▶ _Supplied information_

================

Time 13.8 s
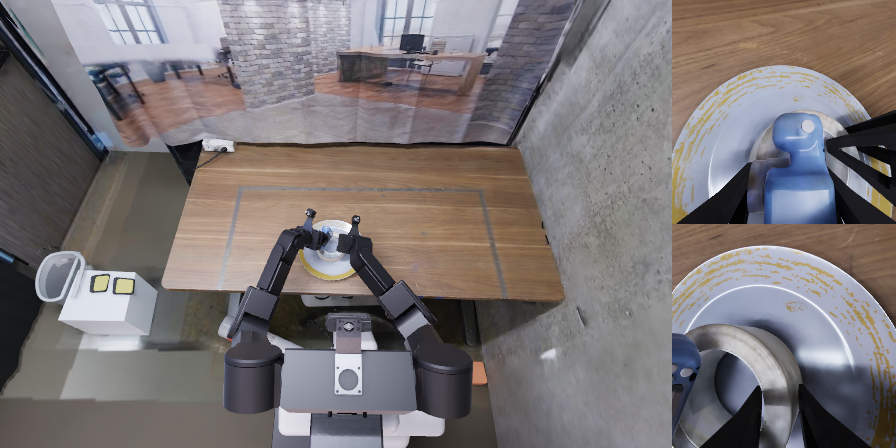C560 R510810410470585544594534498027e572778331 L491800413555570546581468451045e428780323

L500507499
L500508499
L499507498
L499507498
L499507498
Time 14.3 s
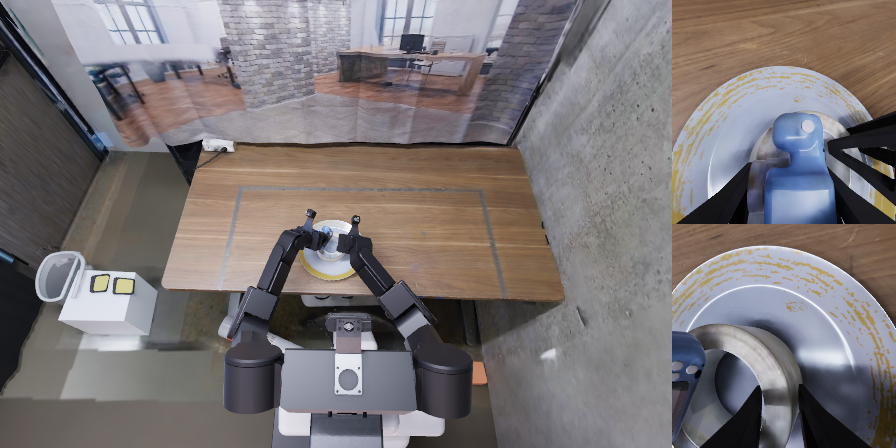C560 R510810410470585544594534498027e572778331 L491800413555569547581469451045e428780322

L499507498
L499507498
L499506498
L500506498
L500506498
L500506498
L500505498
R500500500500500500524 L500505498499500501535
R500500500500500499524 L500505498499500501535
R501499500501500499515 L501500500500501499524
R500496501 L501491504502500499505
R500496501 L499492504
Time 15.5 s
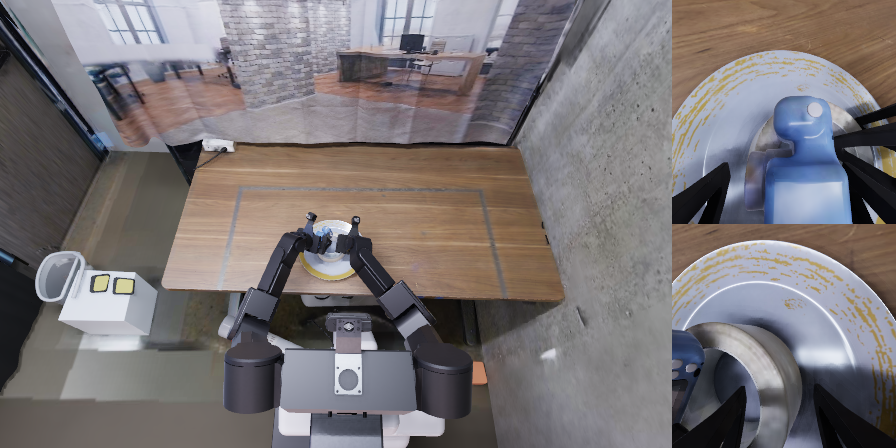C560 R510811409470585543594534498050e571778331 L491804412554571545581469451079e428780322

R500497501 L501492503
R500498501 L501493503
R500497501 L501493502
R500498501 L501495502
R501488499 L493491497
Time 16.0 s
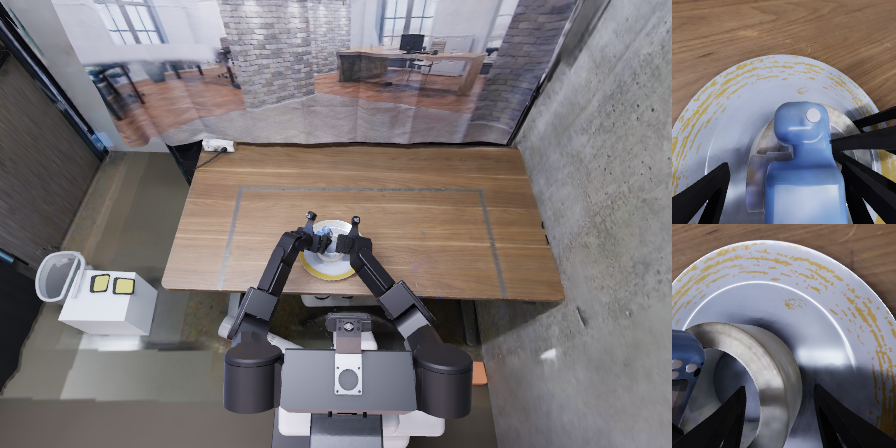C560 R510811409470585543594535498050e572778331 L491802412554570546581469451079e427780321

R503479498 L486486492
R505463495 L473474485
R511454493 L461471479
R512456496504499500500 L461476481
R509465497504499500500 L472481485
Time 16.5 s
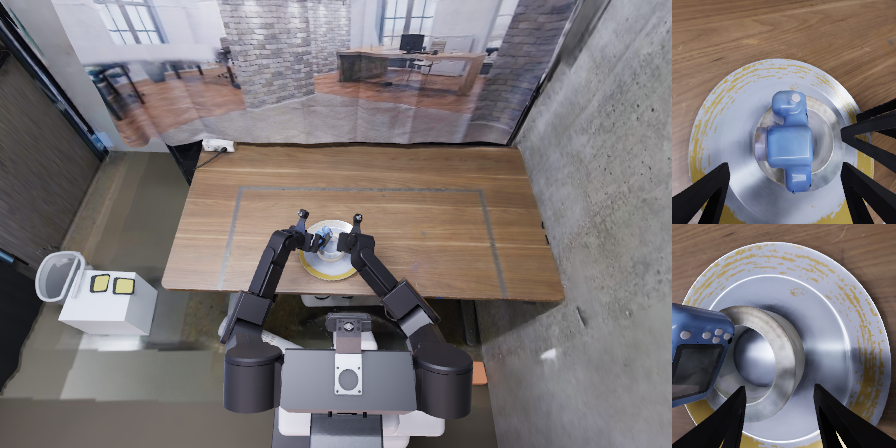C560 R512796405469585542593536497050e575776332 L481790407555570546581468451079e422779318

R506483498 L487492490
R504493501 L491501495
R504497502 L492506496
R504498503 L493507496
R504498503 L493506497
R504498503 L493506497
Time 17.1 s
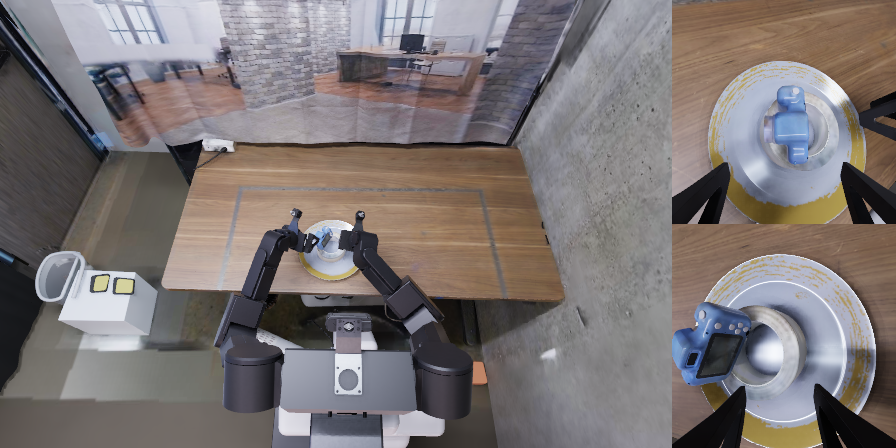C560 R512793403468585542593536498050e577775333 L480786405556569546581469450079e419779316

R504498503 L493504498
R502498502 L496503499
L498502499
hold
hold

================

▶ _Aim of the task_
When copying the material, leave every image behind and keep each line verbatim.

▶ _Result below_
Time 13.8 s
C560 R510810410470585544594534498027e572778331 L491800413555570546581468451045e428780323

L500507499
L500508499
L499507498
L499507498
L499507498
Time 14.3 s
C560 R510810410470585544594534498027e572778331 L491800413555569547581469451045e428780322

L499507498
L499507498
L499506498
L500506498
L500506498
L500506498
L500505498
R500500500500500500524 L500505498499500501535
R500500500500500499524 L500505498499500501535
R501499500501500499515 L501500500500501499524
R500496501 L501491504502500499505
R500496501 L499492504
Time 15.5 s
C560 R510811409470585543594534498050e571778331 L491804412554571545581469451079e428780322

R500497501 L501492503
R500498501 L501493503
R500497501 L501493502
R500498501 L501495502
R501488499 L493491497
Time 16.0 s
C560 R510811409470585543594535498050e572778331 L491802412554570546581469451079e427780321

R503479498 L486486492
R505463495 L473474485
R511454493 L461471479
R512456496504499500500 L461476481
R509465497504499500500 L472481485
Time 16.5 s
C560 R512796405469585542593536497050e575776332 L481790407555570546581468451079e422779318

R506483498 L487492490
R504493501 L491501495
R504497502 L492506496
R504498503 L493507496
R504498503 L493506497
R504498503 L493506497
Time 17.1 s
C560 R512793403468585542593536498050e577775333 L480786405556569546581469450079e419779316

R504498503 L493504498
R502498502 L496503499
L498502499
hold
hold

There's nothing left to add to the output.